Before Upgrade to CDP
The Sqoop action in an Oozie workflow log errors to the Oozie launcher log.
For example:
>>> Invoking Sqoop command line now >>>
2021-01-11 09:58:21,438 [main] WARN org.apache.sqoop.tool.SqoopTool - $SQOOP_CONF_DIR has not been set in the environment. Cannot check for additional configuration.
2021-01-11 09:58:21,489 [main] INFO org.apache.sqoop.Sqoop - Running Sqoop version: 1.4.7.7.1.5.0-257
2021-01-11 09:58:21,503 [main] WARN org.apache.sqoop.tool.BaseSqoopTool - Setting your password on the command-line is insecure. Consider using -P instead.

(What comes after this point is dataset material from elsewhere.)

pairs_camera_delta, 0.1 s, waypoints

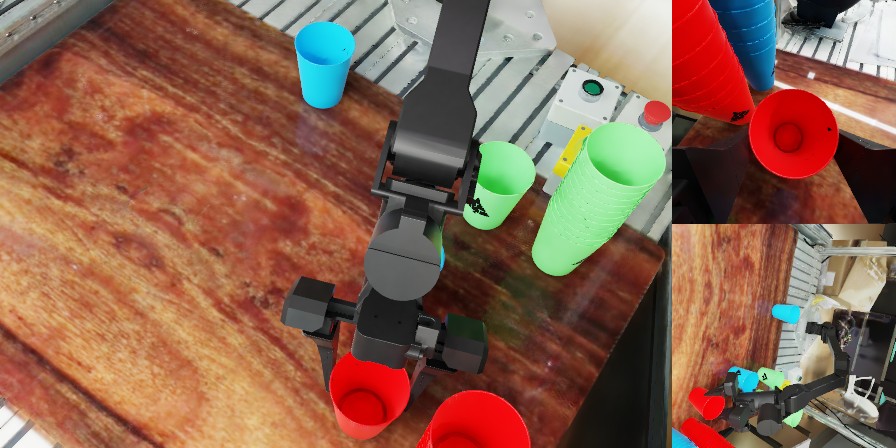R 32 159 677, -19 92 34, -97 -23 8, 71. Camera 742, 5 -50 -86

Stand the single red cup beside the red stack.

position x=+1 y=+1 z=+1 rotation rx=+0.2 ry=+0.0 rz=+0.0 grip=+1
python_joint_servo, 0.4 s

2021-01-11 09:58:21,516 [main] WARN org.apache.sqoop.ConnFactory - $SQOOP_CONF_DIR has not been set in the environment. Cannot check for additional configuration.
...
After Upgrade to CDP
The Sqoop action in an Oozie workflow does not log errors to the Oozie
launcher log. For example:
>>> Invoking Sqoop command line now >>>
09:39:49.715 [main] INFO org.apache.hadoop.conf.Configuration.deprecation - mapred.jar is deprecated. Instead, use mapreduce.job.jar
09:39:49.738 [main] INFO org.apache.hadoop.conf.Configuration.deprecation - mapred.map.tasks is deprecated. Instead, use mapreduce.job.maps
09:39:49.974 [main] INFO org.apache.hadoop.mapreduce.JobResourceUploader - Disabling Erasure Coding for path: /user/cloudera/.staging/job_1609912545960_0013
09:39:50.347 [main] INFO org.apache.hadoop.mapreduce.JobSubmitter - Cleaning up the staging area /user/cloudera/.staging/job_1609912545960_0013
<<< Invocation of Sqoop command completed <<<
No child hadoop job is executed.
Intercepting System.exit(1)
java.lang.reflect.InvocationTargetException
at sun.reflect.NativeMethodAccessorImpl.invoke0(Native Method)
...
Action Required
Configure the Sqoop action to use the log4j1 configuration for this Sqoop action and the Hue workspace only.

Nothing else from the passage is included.